Vonis Mati dalam Penjara

Vonis Mati dalam Penjara
Ilustrasi: Istock.

MESKI kematian seorang narapidana di Rumah Tahanan Negara (Rutan) kelas II B Banda Aceh diduga akibat bunuh diri, kepolisian harus mengungkap penyebab kematian tersebut. Apalagi media ini mendapatkan informasi bahwa narapidana tersebut kerap mendapatkan siksaa dari petugas penjara. 

Bukti memar dan lebam di sejumlah bagian tubuh si narapidana juga bisa menjadi remah-remah yang menuntun penyidik kepolisian untuk mengungkapkan penyebab kematian si narapidana. 

Kematian narapidana ini merupakan puncak gunung es kasus-kasus kekerasan di dalam penjara. Baik yang dilakukan oleh petugas penjara atau sesama narapidana. Saat seseorang dimasukkan ke dalam penjara, mereka hampir tak punya perlindungan yang layak mereka dapatkan dari negara. 

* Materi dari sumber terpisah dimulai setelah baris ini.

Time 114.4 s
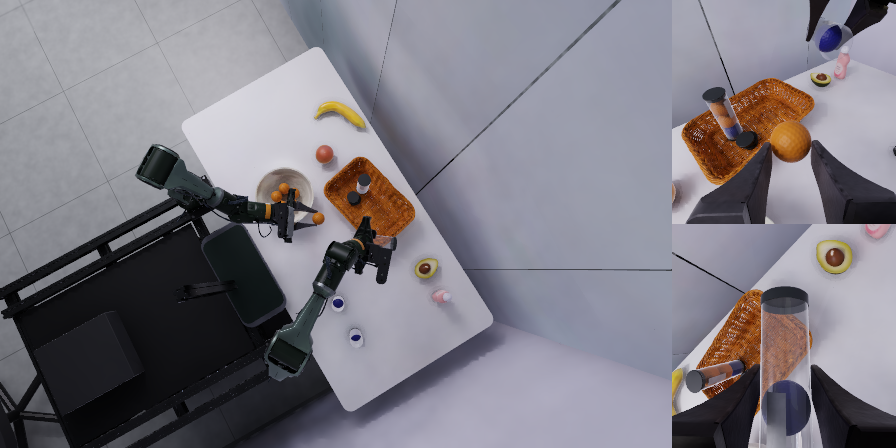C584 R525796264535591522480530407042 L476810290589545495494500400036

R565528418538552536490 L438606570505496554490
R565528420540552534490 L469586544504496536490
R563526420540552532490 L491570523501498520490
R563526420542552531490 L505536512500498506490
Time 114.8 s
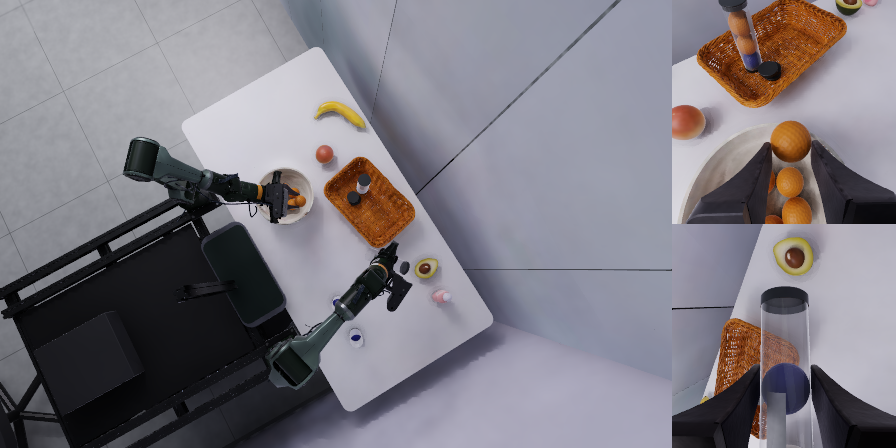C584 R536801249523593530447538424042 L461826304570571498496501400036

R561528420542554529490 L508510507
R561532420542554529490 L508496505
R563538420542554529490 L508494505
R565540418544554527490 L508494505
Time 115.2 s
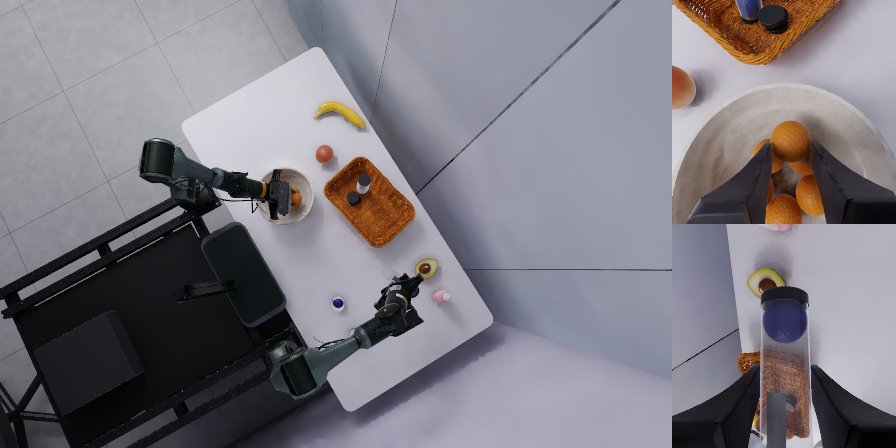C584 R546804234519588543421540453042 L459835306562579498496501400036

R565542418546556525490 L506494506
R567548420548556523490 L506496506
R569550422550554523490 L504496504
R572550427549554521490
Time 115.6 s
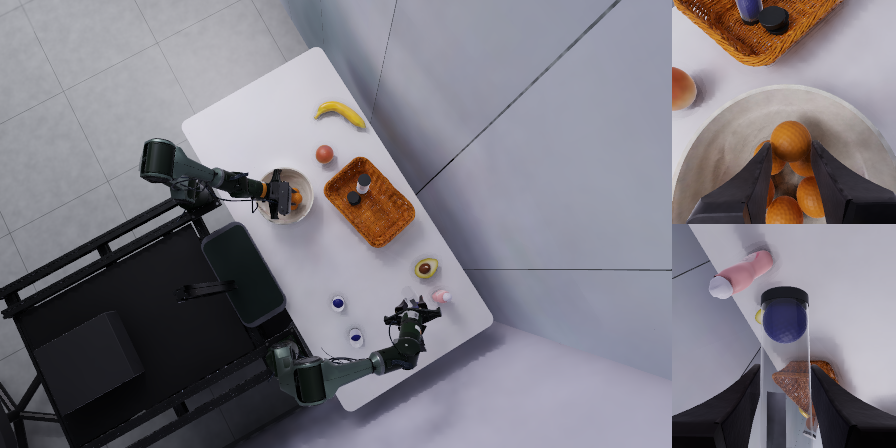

Petugas di penjara juga harus memahami bahwa pidana adalah pengenaan penderitaan atau nestapa atau akibat-akibat lain yang tidak menyenangkan dan diberikan dengan sengaja oleh lembaga peradilan. 

Namun di dalam penjara, mereka juga berhak atas perlindungan. Dan itu diatur dalam pasal 14 ayat (1) Undang-Undang Nomor 12 Tahun 1995. Mereka berhak atas akses ibadah sesuai kepercayaan mereka, perawatan medis, dan pendidikan. 

Mereka juga berhak untuk mendapatkan makanan layak, tempat beristirahat, upah atas pekerjaan yang mereka lakukan di dalam penjara, mendapatkan kunjungan dari keluarga, penasehat hukum serta cuti atau remisi. 

Petugas penjara harus memahami bahwa meski para narapidana melanggar dan divonis atau kesalahan mereka, hak asasi mereka harus dilindungi. Hak-hak mereka dan nyawa mereka tak bisa dilenyapkan oleh petugas.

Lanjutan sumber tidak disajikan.